= Sant'Egidio, Fontanella =

Former church in Italy

Sant'Egidio is a former monastic chapel or church, once part of a Cluniac abbey, located in a rural district in the town limits of Fontanella, province of Bergamo, region of Lombardy, Italy. The structure retains Romanesque architectural elements and has frescoes dating from the 12th and 15th centuries. Some of the frescoes were by Cristoforo Baschenis il Vecchio.

==History==
Under the patronage of Alberto da Prezzate, a church and a monastery at this site was first begun in 1080. However the remote location appears to have only housed the monastery by the 12th-century.

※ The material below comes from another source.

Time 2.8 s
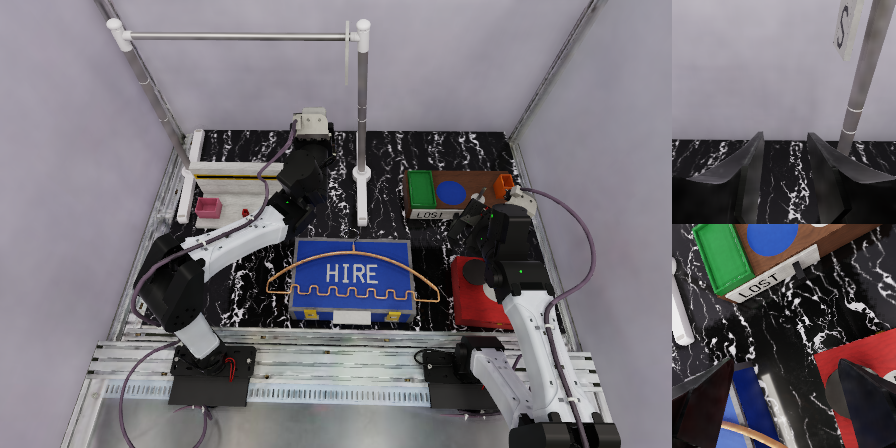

The monastery suffered from the schismatic disputes of this period. This was compounded by the plague in 1348, which meant the abbey in 1350 only housed six monks. The abbey did not fare well under the Visconti, who were eager to diminish the income of the abbey. In 1428, Bergamo vell under Venetian rule, and the republic helped restore some of the abbeys in the region. In 1451, the prior of the abbey was also to bishop of Bergamo, Giovanni Barozzi. In 1473, pope Sixtus IV closed the monastery of Fontanella.

In 1998, the bishop of Bergamo, Roberto Amadei made this a cappella vescovile (bishop's chapel), assigned a rector, and began a restoration.